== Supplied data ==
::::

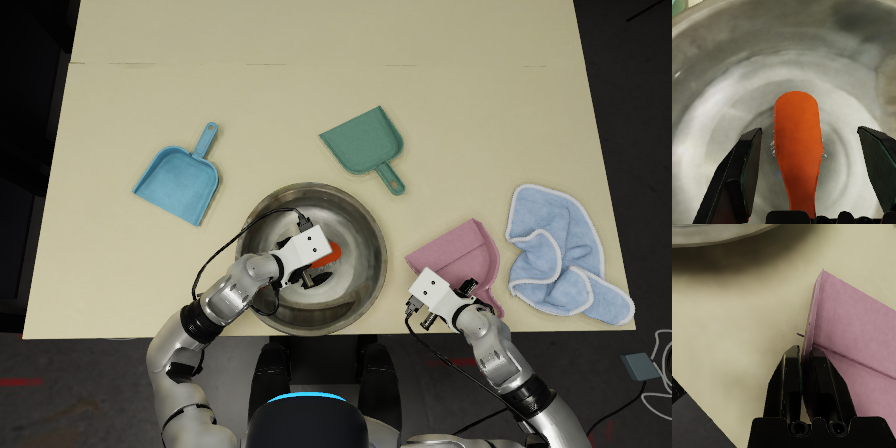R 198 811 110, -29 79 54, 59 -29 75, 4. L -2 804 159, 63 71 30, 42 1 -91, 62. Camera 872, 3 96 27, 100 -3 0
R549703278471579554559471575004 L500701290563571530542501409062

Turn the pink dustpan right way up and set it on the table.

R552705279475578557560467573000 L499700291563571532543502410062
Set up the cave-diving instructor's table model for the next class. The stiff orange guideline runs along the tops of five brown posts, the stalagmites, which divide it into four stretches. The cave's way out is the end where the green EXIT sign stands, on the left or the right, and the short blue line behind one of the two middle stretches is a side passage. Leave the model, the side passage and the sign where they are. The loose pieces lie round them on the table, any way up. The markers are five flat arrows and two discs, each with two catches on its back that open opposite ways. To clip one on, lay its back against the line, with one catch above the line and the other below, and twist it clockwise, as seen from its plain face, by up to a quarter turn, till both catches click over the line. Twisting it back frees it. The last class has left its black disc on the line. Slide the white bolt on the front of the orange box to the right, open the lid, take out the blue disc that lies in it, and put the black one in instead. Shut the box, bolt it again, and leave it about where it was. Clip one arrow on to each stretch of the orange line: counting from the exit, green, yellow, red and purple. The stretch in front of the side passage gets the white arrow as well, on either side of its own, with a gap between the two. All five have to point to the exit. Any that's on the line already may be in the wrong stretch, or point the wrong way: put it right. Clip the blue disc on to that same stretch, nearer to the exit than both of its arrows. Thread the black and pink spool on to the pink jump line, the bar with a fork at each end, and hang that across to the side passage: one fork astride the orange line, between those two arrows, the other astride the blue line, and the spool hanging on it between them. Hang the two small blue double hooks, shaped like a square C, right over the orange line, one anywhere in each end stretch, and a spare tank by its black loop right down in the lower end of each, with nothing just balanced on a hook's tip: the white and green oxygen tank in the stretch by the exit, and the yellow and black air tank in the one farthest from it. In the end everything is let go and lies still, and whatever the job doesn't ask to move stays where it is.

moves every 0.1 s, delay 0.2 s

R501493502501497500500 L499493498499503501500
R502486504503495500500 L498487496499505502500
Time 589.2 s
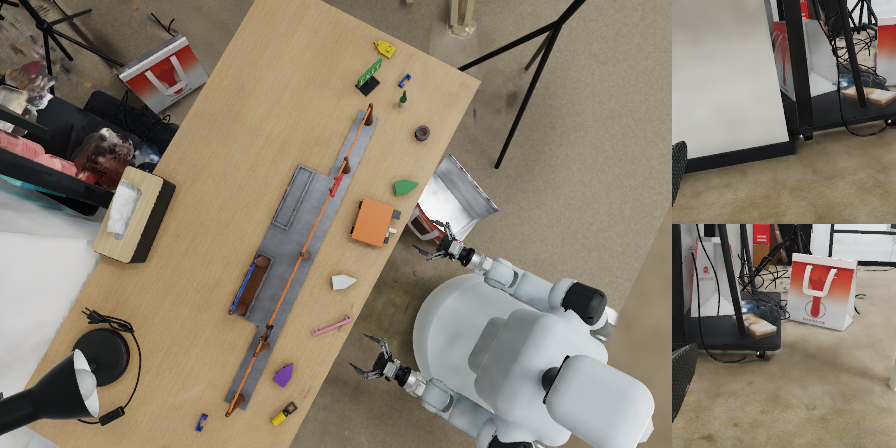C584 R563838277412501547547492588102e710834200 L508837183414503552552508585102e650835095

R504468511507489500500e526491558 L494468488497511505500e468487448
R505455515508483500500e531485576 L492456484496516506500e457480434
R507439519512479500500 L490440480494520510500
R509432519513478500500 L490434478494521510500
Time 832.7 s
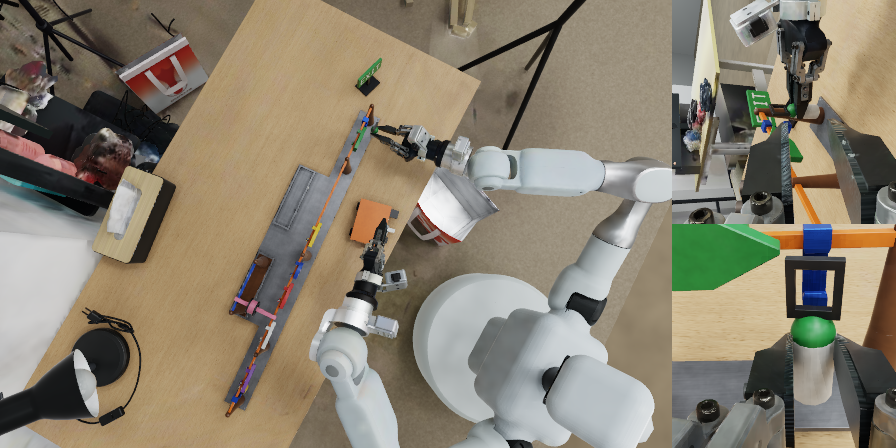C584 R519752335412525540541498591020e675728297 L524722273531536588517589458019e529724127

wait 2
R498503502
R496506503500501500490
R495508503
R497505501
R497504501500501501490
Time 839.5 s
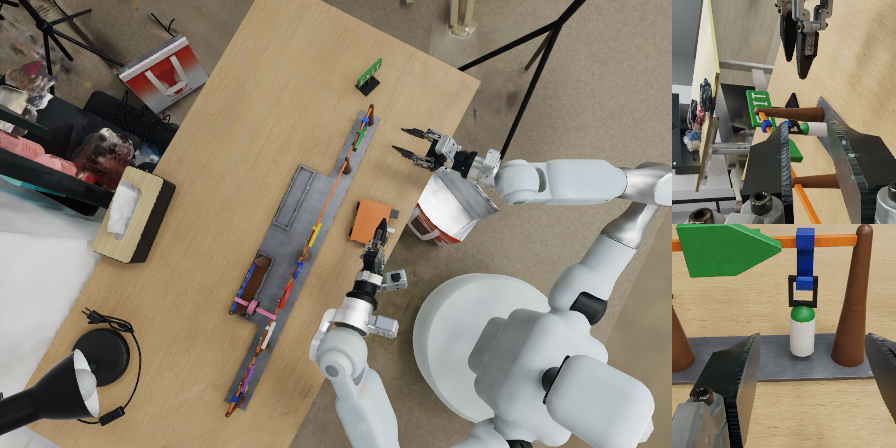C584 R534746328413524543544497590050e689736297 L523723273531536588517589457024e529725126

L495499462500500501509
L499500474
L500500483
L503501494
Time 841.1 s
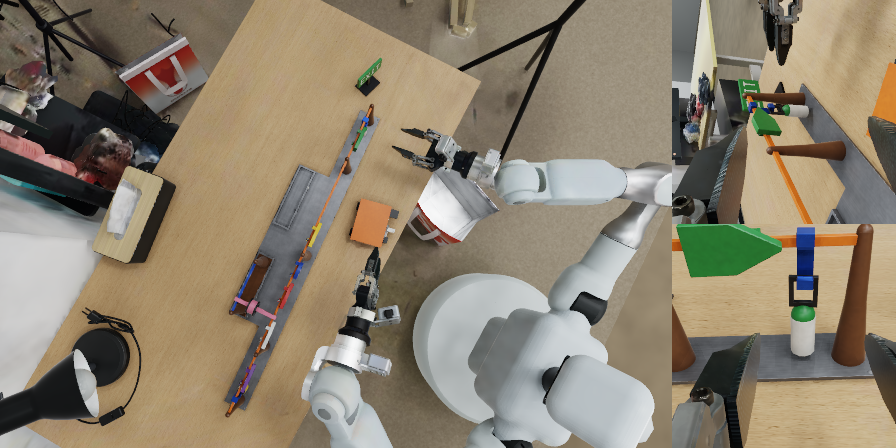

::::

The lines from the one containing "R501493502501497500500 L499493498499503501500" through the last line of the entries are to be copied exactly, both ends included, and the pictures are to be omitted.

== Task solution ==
R501493502501497500500 L499493498499503501500
R502486504503495500500 L498487496499505502500
Time 589.2 s
C584 R563838277412501547547492588102e710834200 L508837183414503552552508585102e650835095

R504468511507489500500e526491558 L494468488497511505500e468487448
R505455515508483500500e531485576 L492456484496516506500e457480434
R507439519512479500500 L490440480494520510500
R509432519513478500500 L490434478494521510500
Time 832.7 s
C584 R519752335412525540541498591020e675728297 L524722273531536588517589458019e529724127

wait 2
R498503502
R496506503500501500490
R495508503
R497505501
R497504501500501501490
Time 839.5 s
C584 R534746328413524543544497590050e689736297 L523723273531536588517589457024e529725126

L495499462500500501509
L499500474
L500500483
L503501494
Time 841.1 s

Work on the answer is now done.